While, for purposes of simplicity of explanation, the method is shown and described as executing serially, it is to be understood and appreciated that the method is not limited by the illustrated order, as parts of the method could occur in different orders and/or concurrently from that shown and described herein. Such method can be executed by various components and executed by an integrated circuit, computer, or a controller, for example.

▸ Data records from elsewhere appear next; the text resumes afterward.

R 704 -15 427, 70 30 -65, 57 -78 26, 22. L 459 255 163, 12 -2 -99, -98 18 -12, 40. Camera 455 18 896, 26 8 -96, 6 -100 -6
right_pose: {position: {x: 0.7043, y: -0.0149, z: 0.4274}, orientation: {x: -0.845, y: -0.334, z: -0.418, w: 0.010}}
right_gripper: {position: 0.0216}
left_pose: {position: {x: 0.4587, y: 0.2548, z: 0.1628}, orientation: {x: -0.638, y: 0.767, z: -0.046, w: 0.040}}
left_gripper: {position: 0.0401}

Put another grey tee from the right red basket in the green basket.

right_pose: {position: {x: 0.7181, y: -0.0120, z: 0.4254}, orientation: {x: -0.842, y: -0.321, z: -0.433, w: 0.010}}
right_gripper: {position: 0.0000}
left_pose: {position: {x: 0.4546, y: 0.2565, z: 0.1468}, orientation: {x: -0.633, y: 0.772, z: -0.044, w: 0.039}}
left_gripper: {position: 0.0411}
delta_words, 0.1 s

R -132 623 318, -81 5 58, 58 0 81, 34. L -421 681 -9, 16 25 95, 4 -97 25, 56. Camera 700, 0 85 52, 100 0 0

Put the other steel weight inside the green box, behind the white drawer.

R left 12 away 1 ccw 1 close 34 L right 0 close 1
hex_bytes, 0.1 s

[00026] FIG. 4 illustrates an example of a method 400 for reading data from a resistive memory cell utilizing a varying sensing voltage applied to the cell. At 410, the method 400 includes applying a voltage ramp to a resistive memory cell (e.g., via sensing circuit 130 and ramp generator 120 of FIG. 1 ). At 420, the method 400 includes monitoring a current output received from the resistive memory cell in response to the applied voltage ramp (e.g., via sensing circuit 130). At 430, the method 400 includes comparing the current output to a predetermined low current threshold and a predetermined high current threshold to determine the state of the resistive memory cell (e.g., via sensing circuit 130). The comparison at 430 can be employed to measure a rise time of the current output with respect to the applied ramp voltage. For instance, the method 400 can also include determining an LRS if the current output reaches the high current threshold before a logic event

propagates through a delay line. The state of the resistive memory cell is

determined as a high resistance state (HRS) if a logic event (corresponding to the current output reaching a low current threshold) propagates though the delay line before the current output reaches the high current threshold.

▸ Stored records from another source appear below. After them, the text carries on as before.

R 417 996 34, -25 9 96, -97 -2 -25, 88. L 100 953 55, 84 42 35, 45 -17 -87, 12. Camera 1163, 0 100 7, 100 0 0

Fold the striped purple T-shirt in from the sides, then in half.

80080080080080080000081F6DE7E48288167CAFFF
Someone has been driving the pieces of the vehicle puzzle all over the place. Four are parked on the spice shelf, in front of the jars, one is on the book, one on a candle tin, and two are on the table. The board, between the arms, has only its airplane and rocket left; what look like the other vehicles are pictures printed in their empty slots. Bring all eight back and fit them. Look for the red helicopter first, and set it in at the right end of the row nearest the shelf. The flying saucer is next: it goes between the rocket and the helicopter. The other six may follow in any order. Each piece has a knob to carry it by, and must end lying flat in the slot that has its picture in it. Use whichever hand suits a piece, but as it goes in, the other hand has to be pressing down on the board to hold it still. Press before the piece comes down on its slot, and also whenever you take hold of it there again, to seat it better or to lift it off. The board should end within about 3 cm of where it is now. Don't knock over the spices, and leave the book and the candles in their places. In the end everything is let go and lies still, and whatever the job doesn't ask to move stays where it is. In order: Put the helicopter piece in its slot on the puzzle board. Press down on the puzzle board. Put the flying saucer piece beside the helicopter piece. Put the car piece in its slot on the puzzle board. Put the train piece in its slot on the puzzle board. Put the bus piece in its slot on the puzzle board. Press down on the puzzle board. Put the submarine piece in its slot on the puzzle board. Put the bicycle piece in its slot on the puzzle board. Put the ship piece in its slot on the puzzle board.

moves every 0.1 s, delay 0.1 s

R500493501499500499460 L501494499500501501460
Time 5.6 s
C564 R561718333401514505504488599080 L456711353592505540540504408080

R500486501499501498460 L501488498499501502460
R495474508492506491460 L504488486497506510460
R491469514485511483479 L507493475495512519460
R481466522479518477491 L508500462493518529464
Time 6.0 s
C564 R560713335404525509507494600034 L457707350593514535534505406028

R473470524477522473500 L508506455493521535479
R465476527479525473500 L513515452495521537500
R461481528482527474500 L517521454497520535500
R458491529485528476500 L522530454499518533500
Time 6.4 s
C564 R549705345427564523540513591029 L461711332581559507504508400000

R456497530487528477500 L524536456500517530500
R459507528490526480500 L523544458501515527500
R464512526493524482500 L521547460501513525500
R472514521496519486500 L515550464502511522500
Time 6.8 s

[00027] FIG. 5 illustrates an example of an alternative circuit 500 for reading data from a resistive memory cell 510 utilizing a varying sensing voltage applied to the cell. The circuit 500 includes a resistive memory cell a ramp generator 520 to apply a voltage ramp (VRAMP) to the resistive memory cell 510. A current threshold circuit 530 receives a current output (IOUT) from the resistive memory cell 510 in response to the voltage ramp VRAMP. The current threshold circuit 530 compares the current output IOUT from the resistive memory cell 510 to a high threshold current and a low threshold current, for example. A delay line 540 delays a logic event signal corresponding to the current output IOUT reaching the low threshold current. A logic circuit 550 receives the logic event signal via the delay line 540 in response to the current output IOUT reaching the low threshold current. The logic circuit 550 determines a state of the resistive memory cell 510 as one resistance state if the current output IOUT reaches the low threshold current before the logic event propagates through the delay line 540. The logic circuit 550 determines the state of the resistive memory cell 510 as another resistance state if the logic event propagates though the delay line 5409 before the current output IOUT reaches a high threshold current.

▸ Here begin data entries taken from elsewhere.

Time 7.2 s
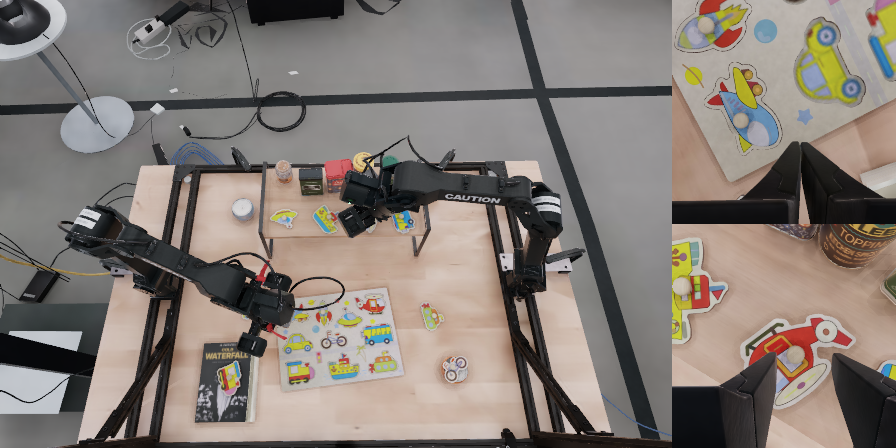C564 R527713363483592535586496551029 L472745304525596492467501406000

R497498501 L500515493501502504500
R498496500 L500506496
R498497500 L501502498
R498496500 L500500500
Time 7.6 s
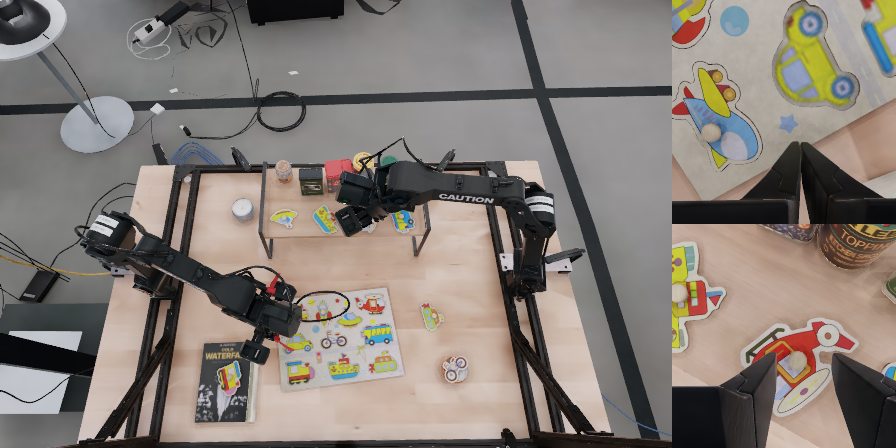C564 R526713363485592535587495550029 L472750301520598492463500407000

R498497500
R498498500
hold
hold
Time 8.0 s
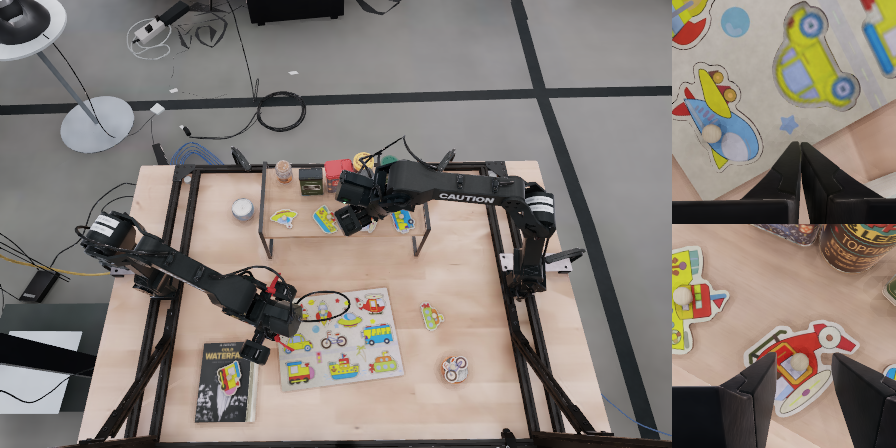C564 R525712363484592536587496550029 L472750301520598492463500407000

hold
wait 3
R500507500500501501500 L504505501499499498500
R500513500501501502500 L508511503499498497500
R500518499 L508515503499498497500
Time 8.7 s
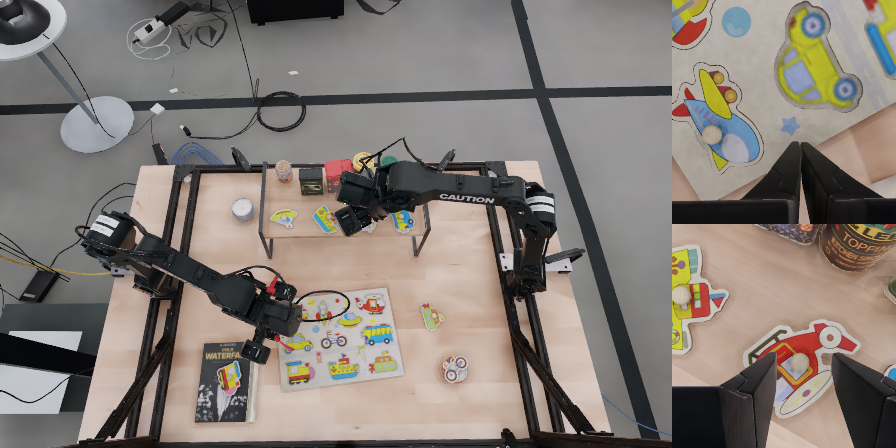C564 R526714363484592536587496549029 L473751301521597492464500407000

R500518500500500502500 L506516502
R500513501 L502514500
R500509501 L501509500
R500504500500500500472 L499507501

[00028] What have been described above are examples. It is, of course, not possible to describe every conceivable combination of components or methods, but one of ordinary skill in the art will recognize that many further combinations and permutations are possible. Accordingly, the invention is intended to embrace all such alterations, modifications, and variations that fall within the scope of this application, including the appended claims. Additionally, where the disclosure or claims recite "a," "an," "a first," or "another" element, or the equivalent thereof, it should be interpreted to include one or more than one such element, neither requiring nor excluding two or more such elements. As used herein, the term "includes" means includes but not limited to, and the term "including" means including but not limited to. The term "based on" means based at least in part on.